There is still the possibility that acrylamide could be shown to be harmful. After all, we are all exposed to the chemical at some level. Removing it from our diets would be nigh on impossible, unless we resign ourselves to eating bland and uncooked foods. Although perhaps a bland food future could go some 
way to helping solve the global obesity crisis. 

Further Reading

D Mottram et al  and R Stadleret al, Nature, 2002, 419, 448 and 449
R Stadler et al J. Agric. Food Chem., 2004, 52, 5550 
M Granvogl and P Schieberle, J. Agric. Food Chem., 2006, 54, 5933  

Acrylamide action 

Until food authorities are satisfied that there is no link between dietary acrylamide and cancer, they will continue to monitor and curb acrylamide levels.  

The Food and Agricultural Organisation (FAO) and the World Health Organisation (WHO) have been involved in the risk assessment of acrylamide from the start. In 2005, the joint FAO/WHO expert committee on food additives and contaminants reported that acrylamide may be a ’human health concern’. The experts recommended that efforts to reduce acrylamide levels in foods should continue. ’We take this recommendation very seriously,’ says Richard Stadler, quality manager at Nestl? Product Technology Centre in Orbe, Switzerland.  

In Europe, Germany currently takes the toughest stance on acrylamide. Its food safety authority has introduced a ’minimisation principle’, which recommends that companies producing foods with acrylamide levels in the top 10 per cent in a food category reduce levels as much as possible. Using monitoring data, it contacts industries producing products with high acrylamide concentrations. The authority periodically recalculates and reduces recommended acrylamide levels.
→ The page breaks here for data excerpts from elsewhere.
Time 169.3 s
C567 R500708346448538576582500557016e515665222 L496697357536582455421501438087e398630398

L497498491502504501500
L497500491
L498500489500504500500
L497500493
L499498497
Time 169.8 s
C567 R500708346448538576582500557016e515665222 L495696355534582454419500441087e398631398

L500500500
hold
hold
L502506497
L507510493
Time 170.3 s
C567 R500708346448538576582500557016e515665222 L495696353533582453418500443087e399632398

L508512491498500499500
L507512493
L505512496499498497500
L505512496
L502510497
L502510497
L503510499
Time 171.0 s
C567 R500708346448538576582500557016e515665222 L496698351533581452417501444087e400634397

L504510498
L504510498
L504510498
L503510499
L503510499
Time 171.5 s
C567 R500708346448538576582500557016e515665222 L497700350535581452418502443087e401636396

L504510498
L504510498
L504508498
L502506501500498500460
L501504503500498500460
The system has its drawbacks, as Stadler points out. ’At a certain point in time, you’re going to reach a platform where you have picked all the low hanging fruits and you can’t go any further,’ he says.  

The European Commission has been involved in monitoring acrylamide levels through various groups. In 2002, the Joint Research Centre (JRC) began to set up quality control measures to check the reliability of data on acrylamide in foods.  

The Institute for reference materials and measurements (IRMM) carried out ’proficiency tests’ on a variety of different food types, says Thomas Wenzl, an operating manager at the IRMM. The JRC also set up a database for acrylamide information and research which is published on the IRMM website. ’The database was designed in close collaboration with representatives from the food industry and more than 9,000 data have been received,’ says Wenzl.  

The IRMM also reviewed and analysed the analytical methods available for determining acrylamide levels.  

Much EU work goes through the Heatox project, set up to identify, characterise and minimise heat-generated food toxicants. 

In the UK, the Food Standards Agency (FSA) funds a range of acrylamide research projects. The main aim of these activities is to minimise the amount of acrylamide present in food, says the FSA. 

The US Food and Drug Administration continually measures acrylamide levels in foods under its total diet study. It also initiated carcinogenicity and neurotoxicity studies, which will be completed this year.